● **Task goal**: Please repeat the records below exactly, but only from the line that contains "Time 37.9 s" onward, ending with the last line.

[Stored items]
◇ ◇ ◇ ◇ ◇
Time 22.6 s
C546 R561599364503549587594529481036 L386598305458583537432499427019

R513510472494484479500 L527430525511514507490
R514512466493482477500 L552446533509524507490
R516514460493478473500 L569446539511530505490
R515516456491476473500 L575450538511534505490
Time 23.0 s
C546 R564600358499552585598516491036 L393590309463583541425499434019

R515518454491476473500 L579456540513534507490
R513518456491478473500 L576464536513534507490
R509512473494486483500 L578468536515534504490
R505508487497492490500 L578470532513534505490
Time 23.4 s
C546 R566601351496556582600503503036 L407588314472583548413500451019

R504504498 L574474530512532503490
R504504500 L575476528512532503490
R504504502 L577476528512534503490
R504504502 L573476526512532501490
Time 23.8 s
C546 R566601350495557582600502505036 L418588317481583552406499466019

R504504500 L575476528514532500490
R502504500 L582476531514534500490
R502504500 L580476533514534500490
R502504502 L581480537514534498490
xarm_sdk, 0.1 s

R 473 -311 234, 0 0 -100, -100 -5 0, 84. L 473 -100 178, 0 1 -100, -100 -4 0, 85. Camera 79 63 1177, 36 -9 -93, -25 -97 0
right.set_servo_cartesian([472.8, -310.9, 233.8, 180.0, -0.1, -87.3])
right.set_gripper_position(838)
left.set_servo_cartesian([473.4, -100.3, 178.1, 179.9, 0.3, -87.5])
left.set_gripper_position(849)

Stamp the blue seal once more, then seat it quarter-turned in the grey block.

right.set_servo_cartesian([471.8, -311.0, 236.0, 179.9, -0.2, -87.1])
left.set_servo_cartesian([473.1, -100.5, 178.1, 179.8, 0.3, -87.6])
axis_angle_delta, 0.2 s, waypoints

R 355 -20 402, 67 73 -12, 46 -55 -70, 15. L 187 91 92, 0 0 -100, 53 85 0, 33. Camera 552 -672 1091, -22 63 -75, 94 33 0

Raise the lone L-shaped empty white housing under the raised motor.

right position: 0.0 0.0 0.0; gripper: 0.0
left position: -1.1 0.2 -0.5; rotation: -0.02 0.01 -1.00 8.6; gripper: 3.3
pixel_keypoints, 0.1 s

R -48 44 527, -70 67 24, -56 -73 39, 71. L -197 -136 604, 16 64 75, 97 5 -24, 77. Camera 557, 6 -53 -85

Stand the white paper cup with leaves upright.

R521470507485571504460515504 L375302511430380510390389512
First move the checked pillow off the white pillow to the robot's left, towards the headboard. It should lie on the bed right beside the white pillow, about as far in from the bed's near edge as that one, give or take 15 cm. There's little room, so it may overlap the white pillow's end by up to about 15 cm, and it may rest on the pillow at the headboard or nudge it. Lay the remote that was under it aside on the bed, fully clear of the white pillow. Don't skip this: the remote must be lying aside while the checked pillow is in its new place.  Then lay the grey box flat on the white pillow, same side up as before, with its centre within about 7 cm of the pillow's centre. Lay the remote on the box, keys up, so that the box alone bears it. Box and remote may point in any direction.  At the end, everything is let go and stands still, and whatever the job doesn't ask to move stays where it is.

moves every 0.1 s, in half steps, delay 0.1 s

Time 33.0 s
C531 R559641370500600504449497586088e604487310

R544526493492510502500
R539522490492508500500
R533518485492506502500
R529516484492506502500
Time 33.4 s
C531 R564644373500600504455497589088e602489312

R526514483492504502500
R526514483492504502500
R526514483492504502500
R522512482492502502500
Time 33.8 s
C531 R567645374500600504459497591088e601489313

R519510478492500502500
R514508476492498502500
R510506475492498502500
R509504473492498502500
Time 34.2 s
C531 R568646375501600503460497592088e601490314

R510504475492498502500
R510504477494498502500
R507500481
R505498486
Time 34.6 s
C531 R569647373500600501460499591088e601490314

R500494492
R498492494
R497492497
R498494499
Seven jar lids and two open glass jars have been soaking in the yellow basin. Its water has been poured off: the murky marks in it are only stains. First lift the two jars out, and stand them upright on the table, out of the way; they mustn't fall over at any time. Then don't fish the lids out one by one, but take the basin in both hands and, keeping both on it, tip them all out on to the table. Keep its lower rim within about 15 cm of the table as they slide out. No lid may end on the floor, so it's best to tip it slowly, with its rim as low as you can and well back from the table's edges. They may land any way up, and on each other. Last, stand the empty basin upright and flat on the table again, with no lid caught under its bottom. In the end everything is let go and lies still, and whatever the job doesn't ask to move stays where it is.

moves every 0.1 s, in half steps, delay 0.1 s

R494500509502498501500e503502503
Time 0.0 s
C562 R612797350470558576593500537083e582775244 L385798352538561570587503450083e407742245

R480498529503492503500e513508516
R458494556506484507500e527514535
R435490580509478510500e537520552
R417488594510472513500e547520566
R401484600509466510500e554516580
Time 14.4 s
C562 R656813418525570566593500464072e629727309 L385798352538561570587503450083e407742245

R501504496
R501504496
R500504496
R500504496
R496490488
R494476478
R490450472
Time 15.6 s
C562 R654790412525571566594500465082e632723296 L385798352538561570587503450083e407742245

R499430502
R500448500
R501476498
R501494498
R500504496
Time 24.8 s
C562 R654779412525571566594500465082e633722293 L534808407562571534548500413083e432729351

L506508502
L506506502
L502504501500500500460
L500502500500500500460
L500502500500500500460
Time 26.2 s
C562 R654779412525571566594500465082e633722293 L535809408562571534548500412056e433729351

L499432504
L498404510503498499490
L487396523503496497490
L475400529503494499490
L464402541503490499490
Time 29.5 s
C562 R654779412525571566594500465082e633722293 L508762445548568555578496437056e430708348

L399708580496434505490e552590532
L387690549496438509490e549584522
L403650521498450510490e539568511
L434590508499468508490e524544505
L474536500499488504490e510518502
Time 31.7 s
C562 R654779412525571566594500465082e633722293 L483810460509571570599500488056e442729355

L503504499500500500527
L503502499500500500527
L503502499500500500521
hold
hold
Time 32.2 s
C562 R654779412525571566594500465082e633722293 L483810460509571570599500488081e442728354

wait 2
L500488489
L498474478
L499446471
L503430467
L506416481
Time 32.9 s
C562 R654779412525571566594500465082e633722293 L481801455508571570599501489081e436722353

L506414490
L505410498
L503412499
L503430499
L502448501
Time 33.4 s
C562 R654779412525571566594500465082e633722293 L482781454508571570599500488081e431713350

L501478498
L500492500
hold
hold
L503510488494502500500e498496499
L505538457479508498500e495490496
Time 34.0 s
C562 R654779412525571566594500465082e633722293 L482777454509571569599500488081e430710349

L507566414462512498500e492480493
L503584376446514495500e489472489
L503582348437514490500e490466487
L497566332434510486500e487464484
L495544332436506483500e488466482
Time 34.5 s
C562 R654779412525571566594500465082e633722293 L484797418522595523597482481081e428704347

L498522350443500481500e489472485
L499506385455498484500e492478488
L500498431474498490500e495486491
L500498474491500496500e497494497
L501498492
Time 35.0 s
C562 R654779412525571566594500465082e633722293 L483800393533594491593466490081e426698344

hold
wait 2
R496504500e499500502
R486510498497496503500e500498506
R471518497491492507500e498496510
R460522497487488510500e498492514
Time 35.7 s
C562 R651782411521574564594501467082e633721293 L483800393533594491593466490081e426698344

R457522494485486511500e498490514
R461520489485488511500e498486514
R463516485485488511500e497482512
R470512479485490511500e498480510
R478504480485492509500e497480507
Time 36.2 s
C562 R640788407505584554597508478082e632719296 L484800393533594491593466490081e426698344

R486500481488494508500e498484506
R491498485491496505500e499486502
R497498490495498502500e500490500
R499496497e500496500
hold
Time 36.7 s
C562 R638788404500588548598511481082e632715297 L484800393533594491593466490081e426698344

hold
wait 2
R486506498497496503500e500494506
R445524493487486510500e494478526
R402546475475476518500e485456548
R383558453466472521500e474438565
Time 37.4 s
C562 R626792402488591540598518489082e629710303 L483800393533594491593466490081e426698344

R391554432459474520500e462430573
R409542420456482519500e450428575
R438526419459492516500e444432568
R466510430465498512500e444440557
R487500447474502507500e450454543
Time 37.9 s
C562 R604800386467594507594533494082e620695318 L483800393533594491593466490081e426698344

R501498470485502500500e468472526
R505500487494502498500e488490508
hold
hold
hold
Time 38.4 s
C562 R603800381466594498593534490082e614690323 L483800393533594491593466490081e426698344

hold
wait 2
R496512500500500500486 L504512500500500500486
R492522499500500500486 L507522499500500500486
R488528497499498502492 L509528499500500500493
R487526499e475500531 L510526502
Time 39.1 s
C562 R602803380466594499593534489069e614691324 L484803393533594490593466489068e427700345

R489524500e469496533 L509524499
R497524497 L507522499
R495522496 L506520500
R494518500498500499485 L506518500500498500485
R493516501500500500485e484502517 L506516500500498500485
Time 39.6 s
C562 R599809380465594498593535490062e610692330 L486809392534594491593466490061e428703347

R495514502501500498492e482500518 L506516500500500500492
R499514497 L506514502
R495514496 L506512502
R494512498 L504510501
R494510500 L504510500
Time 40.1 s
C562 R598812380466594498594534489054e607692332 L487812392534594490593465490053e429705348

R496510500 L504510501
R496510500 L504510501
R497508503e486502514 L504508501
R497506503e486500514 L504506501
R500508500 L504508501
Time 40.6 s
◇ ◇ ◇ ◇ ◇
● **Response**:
Time 37.9 s
C562 R604800386467594507594533494082e620695318 L483800393533594491593466490081e426698344

R501498470485502500500e468472526
R505500487494502498500e488490508
hold
hold
hold
Time 38.4 s
C562 R603800381466594498593534490082e614690323 L483800393533594491593466490081e426698344

hold
wait 2
R496512500500500500486 L504512500500500500486
R492522499500500500486 L507522499500500500486
R488528497499498502492 L509528499500500500493
R487526499e475500531 L510526502
Time 39.1 s
C562 R602803380466594499593534489069e614691324 L484803393533594490593466489068e427700345

R489524500e469496533 L509524499
R497524497 L507522499
R495522496 L506520500
R494518500498500499485 L506518500500498500485
R493516501500500500485e484502517 L506516500500498500485
Time 39.6 s
C562 R599809380465594498593535490062e610692330 L486809392534594491593466490061e428703347

R495514502501500498492e482500518 L506516500500500500492
R499514497 L506514502
R495514496 L506512502
R494512498 L504510501
R494510500 L504510500
Time 40.1 s
C562 R598812380466594498594534489054e607692332 L487812392534594490593465490053e429705348

R496510500 L504510501
R496510500 L504510501
R497508503e486502514 L504508501
R497506503e486500514 L504506501
R500508500 L504508501
Time 40.6 s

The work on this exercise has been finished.